Segundo o cientista, quando o choque e o som acontecem ao mesmo tempo, um grupo específico de neurônios é acionado, e a sua conexão com a amígdala cerebral se torna mais forte, o que consolida a memória ligada ao medo. O experimento foi feito com ratos que foram condicionados a associar um som agudo com um choque leve. Todas as vezes em que os animais ouviram o som após a criação da memória, reagiram instintivamente e paralisaram.

Para apagar essa memória, os pesquisadores usaram a técnica chamada optogenética. “É uma maneira de você alterar geneticamente neurônios do cérebro para que eles respondam à luz”, explica Cleiton Aguiar, professor adjunto do Núcleo de Neurociências da Universidade Federal de Minas Gerais (UFMG).
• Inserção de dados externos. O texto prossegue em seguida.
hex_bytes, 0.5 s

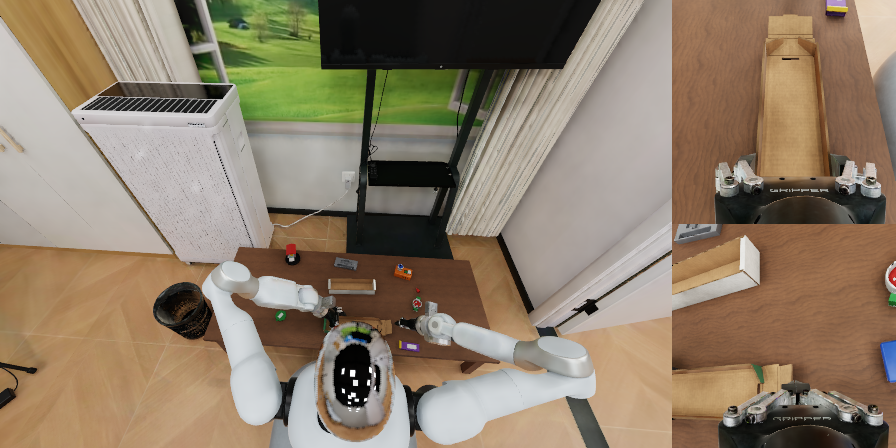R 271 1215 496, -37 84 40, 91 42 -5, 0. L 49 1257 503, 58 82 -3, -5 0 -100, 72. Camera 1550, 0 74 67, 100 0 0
Segundo ele, os pesquisadores selecionam genes que provocam a produção de proteínas que reagem à luz, como as presentes em algumas algas, e inserem em vírus que transferem esse material genético para os neurônios.
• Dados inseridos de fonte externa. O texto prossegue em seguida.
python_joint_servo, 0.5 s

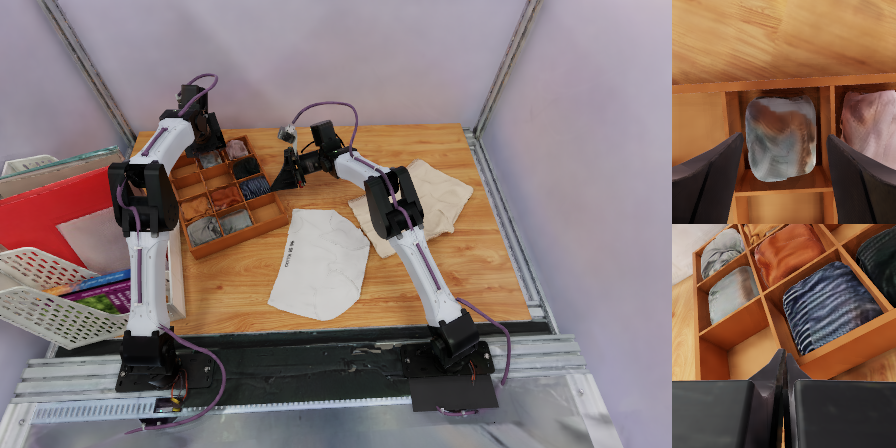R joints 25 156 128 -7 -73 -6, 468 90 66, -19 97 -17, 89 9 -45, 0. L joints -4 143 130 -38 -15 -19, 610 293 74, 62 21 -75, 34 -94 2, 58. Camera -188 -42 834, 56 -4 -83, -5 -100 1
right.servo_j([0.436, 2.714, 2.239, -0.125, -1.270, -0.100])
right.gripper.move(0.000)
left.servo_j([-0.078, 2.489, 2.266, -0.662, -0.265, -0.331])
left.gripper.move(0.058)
“A célula adota o material genético e começa a expressá-lo. É como colocar um interruptor de liga e desliga no neurônio”, ilustra Carlos Uribe, neurologista do Hospital de Brasília.
“Antigamente, você matava o neurônio ou desativava uma região inteira. Agora, você consegue desligar um neurônio sim e outro não, por exemplo. É muito mais preciso.”

Sinapses enfraquecidas

Depois de alterados geneticamente, os pesquisadores usaram cabos de fibra ótica inseridos no cérebro dos roedores para enfraquecer as sinapses entre os neurônios e a amígdala. “Nossas manipulações do circuito neural parecem apagar a memória do medo completamente, em vez de apenas suprimir o medo do som”, afirma Jun-Hyeong Cho. Além de contribuir para o conhecimento de como as memórias são formadas no cérebro, os cientistas planejam usar o estudo como ponto de partida para um possível tratamento em humanos para, por exemplo, o estresse pós-traumático e as fobias. “Nós planejamos utilizar a mesma abordagem para investigar como uma memória relacionada com uma recompensa é codificada no cérebro, o que tem implicações no tratamento de vícios”, diz o pesquisador.

Dilema ético

Porém, há um longo caminho até a chegada da técnica aos consultórios. “É um estudo totalmente experimental”, afirma Amauri Araújo Godinho, neurocirurgião do Hospital Santa Lúcia e membro da Sociedade Brasileira de Neurocirurgia. “Apagar uma memória é algo muito controverso. Eticamente, isso é impossível.
Até o limite da neurologia experimental, o estudo é válido para conhecer melhor o circuito cerebral, mas é muito difícil imaginar ele aplicado na prática”, avalia. “É um material bem completo”, afirma Carlos Uribe. “Mas é um estudo feito em uma situação bem específica. Uma pesquisa prática envolvendo pessoas pode demorar para vir ainda. A memória de uma pessoa é muito mais complexa, com pensamentos, sentimentos. Mas é um início para desvendar isso tudo.”

* Estagiário sob a supervisão de Carmen Souza.